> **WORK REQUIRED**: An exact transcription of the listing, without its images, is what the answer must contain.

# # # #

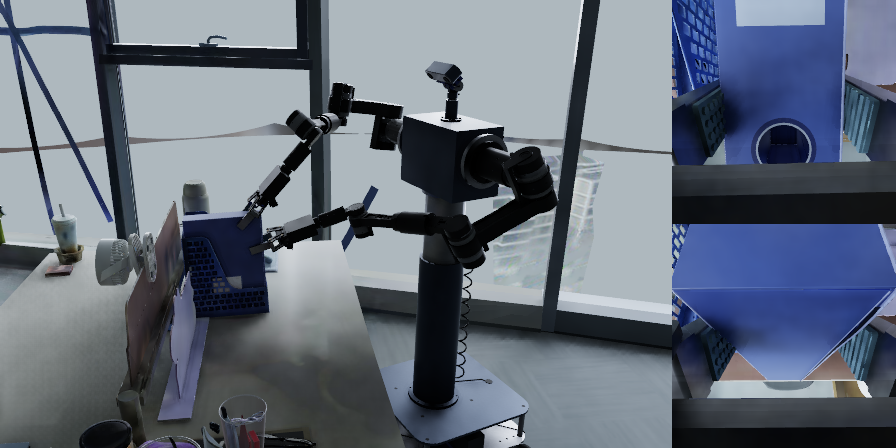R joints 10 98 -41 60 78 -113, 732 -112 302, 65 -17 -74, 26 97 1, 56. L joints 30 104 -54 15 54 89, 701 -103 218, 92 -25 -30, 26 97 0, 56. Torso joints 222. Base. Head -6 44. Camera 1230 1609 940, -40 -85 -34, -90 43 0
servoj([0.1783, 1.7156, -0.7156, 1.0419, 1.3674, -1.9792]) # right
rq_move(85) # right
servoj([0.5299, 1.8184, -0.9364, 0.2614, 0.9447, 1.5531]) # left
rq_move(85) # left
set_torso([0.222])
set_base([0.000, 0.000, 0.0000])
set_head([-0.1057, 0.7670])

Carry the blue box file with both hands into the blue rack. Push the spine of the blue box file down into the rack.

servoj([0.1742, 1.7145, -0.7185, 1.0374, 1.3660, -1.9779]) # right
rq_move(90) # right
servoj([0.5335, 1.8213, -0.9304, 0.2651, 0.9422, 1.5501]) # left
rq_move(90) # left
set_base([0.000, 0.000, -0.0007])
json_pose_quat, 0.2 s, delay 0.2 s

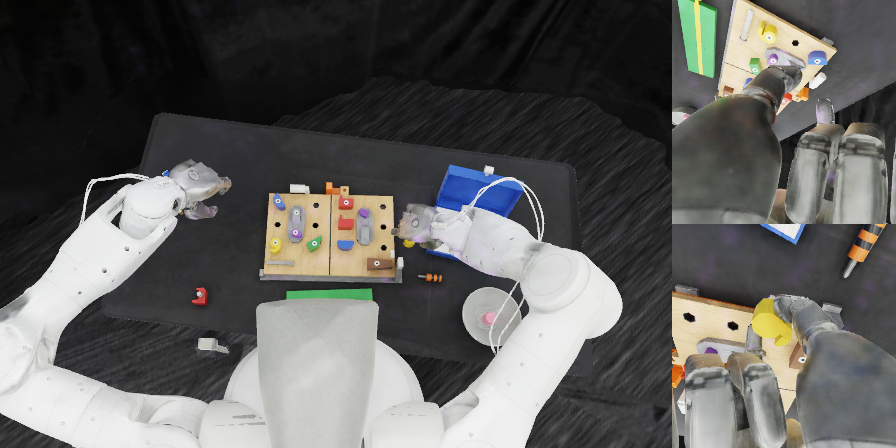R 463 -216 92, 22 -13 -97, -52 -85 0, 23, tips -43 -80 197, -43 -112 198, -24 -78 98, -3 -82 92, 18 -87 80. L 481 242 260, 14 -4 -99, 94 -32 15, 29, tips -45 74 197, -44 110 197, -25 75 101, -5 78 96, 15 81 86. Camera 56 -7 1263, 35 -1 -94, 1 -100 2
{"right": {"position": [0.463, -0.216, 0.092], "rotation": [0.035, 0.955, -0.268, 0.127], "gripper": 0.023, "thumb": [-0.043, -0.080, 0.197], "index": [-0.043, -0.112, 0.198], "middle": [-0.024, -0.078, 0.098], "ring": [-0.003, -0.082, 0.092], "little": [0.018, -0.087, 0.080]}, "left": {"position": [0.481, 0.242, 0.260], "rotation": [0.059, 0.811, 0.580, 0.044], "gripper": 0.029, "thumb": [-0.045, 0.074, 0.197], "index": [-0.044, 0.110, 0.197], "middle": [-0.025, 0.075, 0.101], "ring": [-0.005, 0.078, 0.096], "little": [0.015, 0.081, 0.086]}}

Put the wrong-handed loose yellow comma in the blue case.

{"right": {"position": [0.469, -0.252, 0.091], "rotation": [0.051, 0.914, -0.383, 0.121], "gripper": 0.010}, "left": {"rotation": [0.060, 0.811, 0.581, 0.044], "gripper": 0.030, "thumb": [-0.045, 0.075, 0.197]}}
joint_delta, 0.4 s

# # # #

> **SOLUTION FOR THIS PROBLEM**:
R joints 10 98 -41 60 78 -113, 732 -112 302, 65 -17 -74, 26 97 1, 56. L joints 30 104 -54 15 54 89, 701 -103 218, 92 -25 -30, 26 97 0, 56. Torso joints 222. Base. Head -6 44. Camera 1230 1609 940, -40 -85 -34, -90 43 0
servoj([0.1783, 1.7156, -0.7156, 1.0419, 1.3674, -1.9792]) # right
rq_move(85) # right
servoj([0.5299, 1.8184, -0.9364, 0.2614, 0.9447, 1.5531]) # left
rq_move(85) # left
set_torso([0.222])
set_base([0.000, 0.000, 0.0000])
set_head([-0.1057, 0.7670])

Carry the blue box file with both hands into the blue rack. Push the spine of the blue box file down into the rack.

servoj([0.1742, 1.7145, -0.7185, 1.0374, 1.3660, -1.9779]) # right
rq_move(90) # right
servoj([0.5335, 1.8213, -0.9304, 0.2651, 0.9422, 1.5501]) # left
rq_move(90) # left
set_base([0.000, 0.000, -0.0007])
json_pose_quat, 0.2 s, delay 0.2 s

R 463 -216 92, 22 -13 -97, -52 -85 0, 23, tips -43 -80 197, -43 -112 198, -24 -78 98, -3 -82 92, 18 -87 80. L 481 242 260, 14 -4 -99, 94 -32 15, 29, tips -45 74 197, -44 110 197, -25 75 101, -5 78 96, 15 81 86. Camera 56 -7 1263, 35 -1 -94, 1 -100 2
{"right": {"position": [0.463, -0.216, 0.092], "rotation": [0.035, 0.955, -0.268, 0.127], "gripper": 0.023, "thumb": [-0.043, -0.080, 0.197], "index": [-0.043, -0.112, 0.198], "middle": [-0.024, -0.078, 0.098], "ring": [-0.003, -0.082, 0.092], "little": [0.018, -0.087, 0.080]}, "left": {"position": [0.481, 0.242, 0.260], "rotation": [0.059, 0.811, 0.580, 0.044], "gripper": 0.029, "thumb": [-0.045, 0.074, 0.197], "index": [-0.044, 0.110, 0.197], "middle": [-0.025, 0.075, 0.101], "ring": [-0.005, 0.078, 0.096], "little": [0.015, 0.081, 0.086]}}

Put the wrong-handed loose yellow comma in the blue case.

{"right": {"position": [0.469, -0.252, 0.091], "rotation": [0.051, 0.914, -0.383, 0.121], "gripper": 0.010}, "left": {"rotation": [0.060, 0.811, 0.581, 0.044], "gripper": 0.030, "thumb": [-0.045, 0.075, 0.197]}}
joint_delta, 0.4 s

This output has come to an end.